Main topics will affect the performance of BP algorithm:

  • derivatives to be applied on the weights - how much to update the weights?
  • frequency of weight updating
  • how to prevent the network from overfitting

Frequency of weight update:

  • online: after each training case
    Error will be going low and high, jumping around and zig-zagging after each training case. If there's enough training data, the weights should eventually converge to better results.
  • full batch: after running the whole training data
    Weight changes $\Delta w_i$ performed on the network will be more stable and will be more into the right direction towards optimal $W^*$. Disadvantage is however that this operation is costly if the training data is big
  • mini-batch: after a small sample of training cases
    Helps do certain weight adjustment before waiting for the whole training data, and not too soon, in contrast to online weight adjustment.

How much to update:

  • Use a fixed learning rate
  • Adapt the global learning rate
    Take bigger steps when we are moving in the right direction, and make the steps smaller when the improvement is converging (performance is changing less)
  • Don't use steepest descent

Overfitting:

Training data contains useful relations which we want to model, and a lot of regularities which come in form of noise. In any set of chosen cases there is a sampling error, due to the choice of these particular cases. When fitting a model we may overfit: i.e. we can be modeling the sampling error along other regularities. This can lead to really poor network design.

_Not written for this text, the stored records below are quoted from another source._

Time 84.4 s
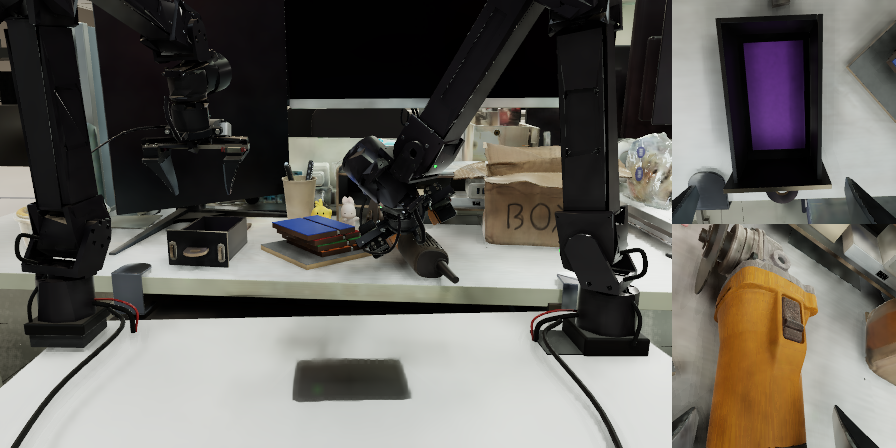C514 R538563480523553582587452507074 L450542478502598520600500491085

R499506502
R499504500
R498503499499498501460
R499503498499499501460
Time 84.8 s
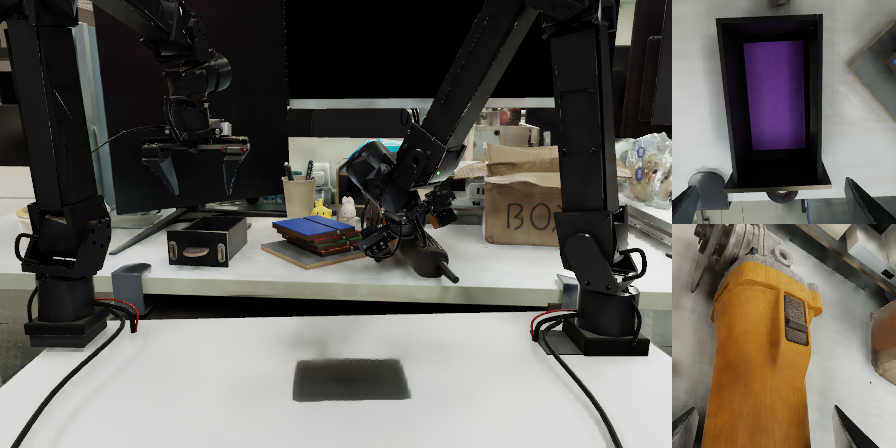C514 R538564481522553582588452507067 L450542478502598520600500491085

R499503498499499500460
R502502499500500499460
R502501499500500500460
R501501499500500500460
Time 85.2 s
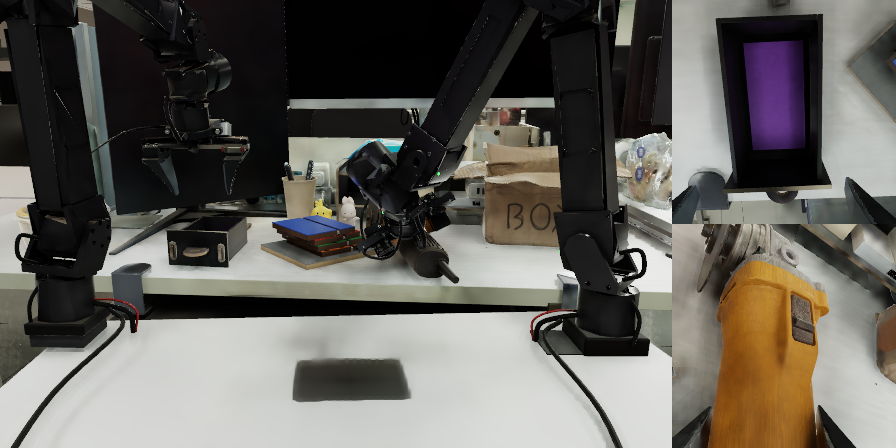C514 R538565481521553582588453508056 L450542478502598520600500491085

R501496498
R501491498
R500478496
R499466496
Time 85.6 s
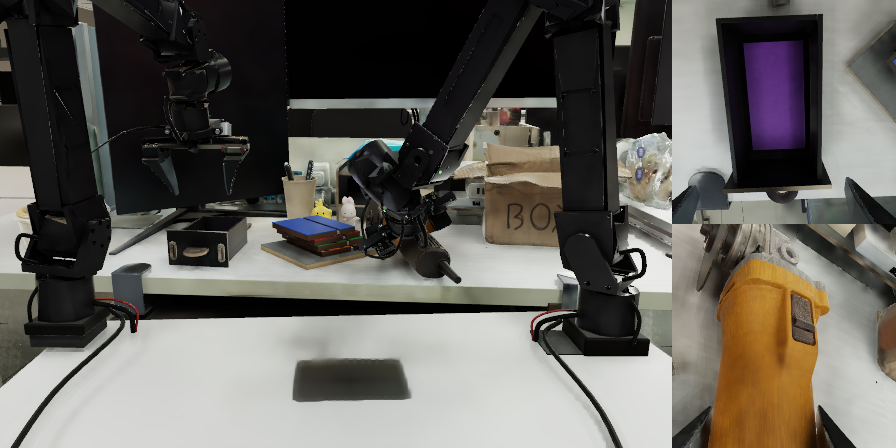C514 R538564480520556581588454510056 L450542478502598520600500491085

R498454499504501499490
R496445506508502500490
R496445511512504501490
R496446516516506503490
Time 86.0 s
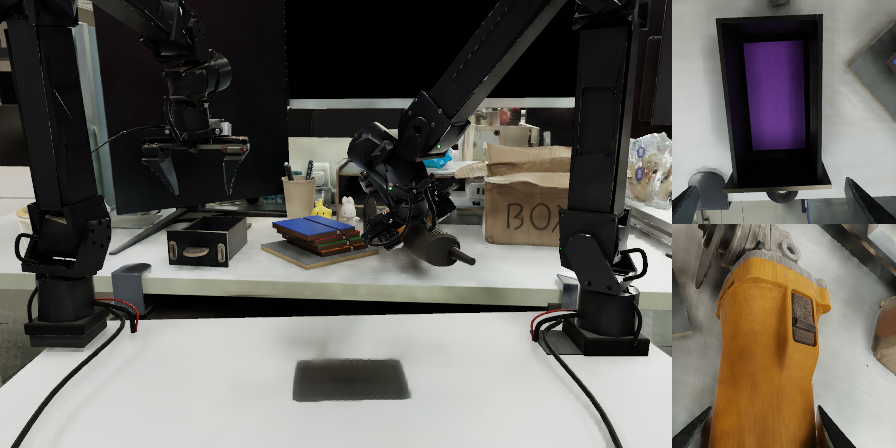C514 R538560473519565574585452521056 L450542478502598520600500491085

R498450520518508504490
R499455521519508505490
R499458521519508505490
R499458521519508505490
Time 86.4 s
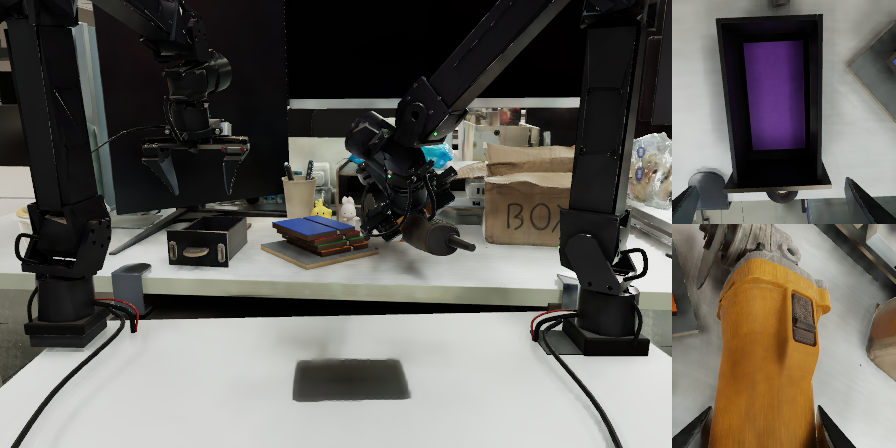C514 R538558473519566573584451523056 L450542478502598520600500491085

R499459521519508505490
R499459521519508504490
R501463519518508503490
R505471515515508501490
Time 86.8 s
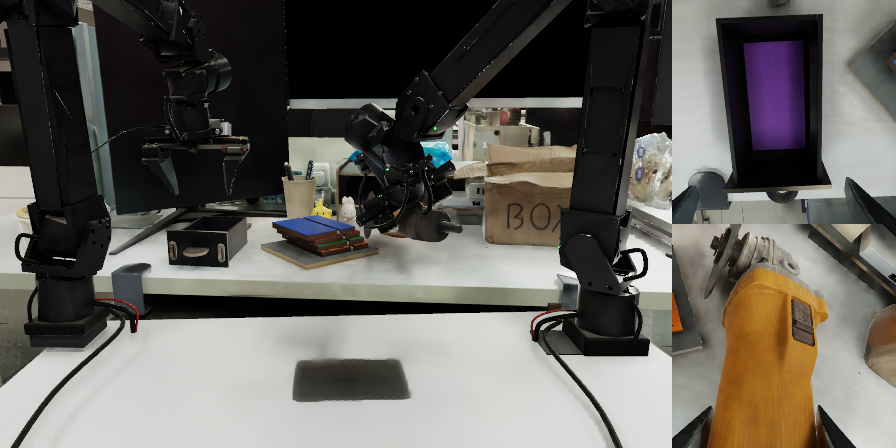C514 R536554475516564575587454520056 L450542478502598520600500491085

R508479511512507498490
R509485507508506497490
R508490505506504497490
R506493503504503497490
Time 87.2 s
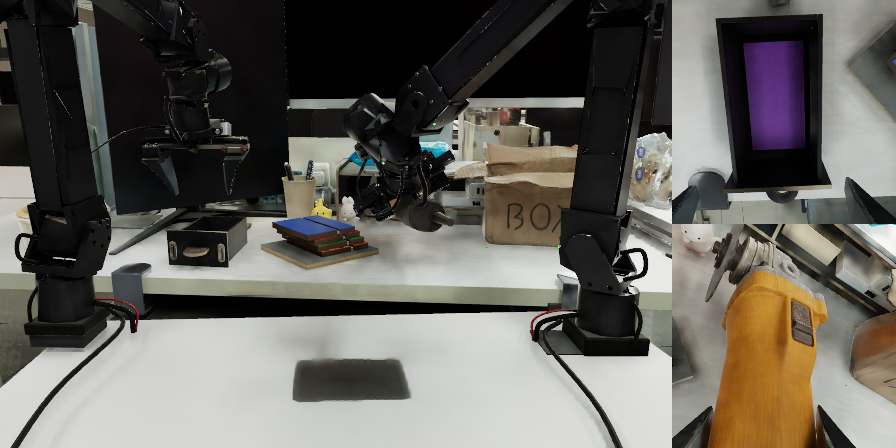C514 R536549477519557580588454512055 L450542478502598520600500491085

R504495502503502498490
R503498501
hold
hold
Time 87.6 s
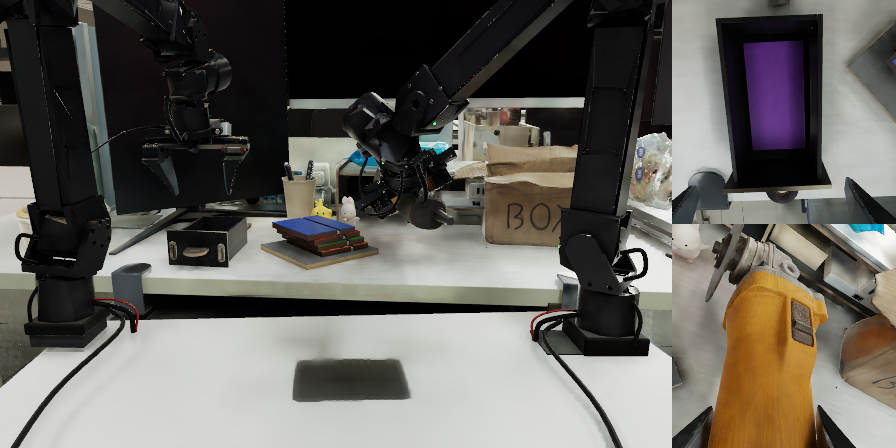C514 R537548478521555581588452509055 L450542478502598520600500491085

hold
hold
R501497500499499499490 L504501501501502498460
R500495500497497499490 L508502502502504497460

Overfitting can be reduced by using the following methods:

  • weight-decay
    keeping the weights of the network small, or some weights close to zero
  • weight-sharing
    giving the same values to certain weights
  • early stopping
    starting training, monitor the network training and stop when the training is getting worse
  • model averaging
    training different neural nets and averaging them to reduce the error
  • Bayesian fitting of neural nets
    another method of model averaging
  • dropout
    making model more robust by randomly emitting hidden units when training
  • generative pre-training

Backpropagation cannot be used with binary threshold neurons: Backpropagation works with derivatives. In a binary threshold neuron the derivatives of the output function are zero so the error signal will not be able to propagate through it.